You wearing the teal ribbon does not mean you understand how my life blew apart from one night, the bloody pieces flying everywhere. You do not understand how I searched and searched for every last piece, stubbornly refusing to accept that there are some that are gone forever. Wearing that ribbon does not mean you know what my 4 years of college were like, what I endured at the hands of him and all the other boys I threw myself under. You don’t know how the smell of beer makes my stomach turn, how the taste of it on my lips from someone else makes my heart pound in fear. You cannot imagine what that night was like, the snapshots of memory that are slowly coming back, his face, his body, his weight, his hands his hands his hands. You don’t know the morning after, the didthatreallyhappenMaybeitdidn’thappenhowIthinkitdid. The disgust at the reflection in the mirror, the next month of hoping I wasn’t pregnant. You don’t know the shame at being disposable and used, wrung out and thrown away. You have no idea how it feels to be powerless underneath the hands of someone else, trying to register what is happening above you.

That teal ribbon does not explain how that one night turned into several nights with him, how that first night with him never really ends, it just keeps coming back again and again and again. It doesn’t tell you how for months I had to sleep with lights on, how I jumped at everything, kept seeing him in boys that were really someone else. It doesn’t describe the hatred I developed towards me, when it should have been at him. That ribbon doesn’t tell you that when it gets bad, I still check all the closets when I come home to an empty house, that Pap smears are still triggering, that I hear his voice asking me what my intentions are, that I wake up in cold sweats with a vague, hazy idea of the nightmare I just had.

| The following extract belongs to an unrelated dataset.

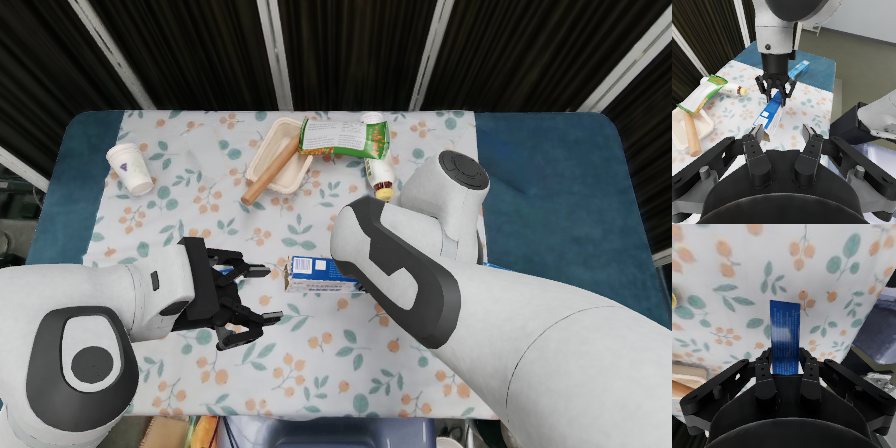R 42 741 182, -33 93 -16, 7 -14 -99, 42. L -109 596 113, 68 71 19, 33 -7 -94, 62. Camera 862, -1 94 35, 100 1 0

That neat little pretty ribbon does not represent the ugliness that my life turned into because of one boy. The HPV he gave me that nearly turned into cervical cancer and still damages me to this day. That attractive pin does not adequately portray the damaged goods that I became. It doesn’t show the daily struggle I have to re-inhabit my body, to see it as mine, to learn to trust it again. It doesn’t betray the jealousy I have toward other girls and women, because they probably got to have a choice in losing their virginity, and I didn’t. It doesn’t tell you the longing I have for a consensual “first-time” story. It doesn’t tell you that, at 28, I still feel stupid for caring about this. It doesn’t capture the anger I have at the way my sexuality was hijacked and turned into something sinister. It doesn’t tell you how I panic if I am underneath a boy – by choice – and he’s been drinking beer that I taste on his tongue, or when his body on mine becomes too heavy and I need to escape. It doesn’t tell you how I thought there was nothing good left about me after that first night, and continued to think that for years.

Anyone can wear that ribbon. Are you willing to really support Sexual Assault Awareness? Are you willing to bear witness to someone’s story, even though it’s not pretty, or easy to hear? Are you able to simply sit with that person in her pain, and let her know that it wasn’t her fault – and really mean it? Can you hear her say the words out loud, breaking under the honesty and vulnerability she’s been trying to avoid? She doesn’t need you to make it all okay. She’s past that, because it will never be okay. She needs you to listen without looking away. To see her, really see her, and not shy away from the most violent night of her life. She needs you to just be in the room with her and listen to her speak. She needs you to hear her, every word of her story, and be able to sit with the discomfort and ugliness.

Can you do that, or are you just going to wear the ribbon?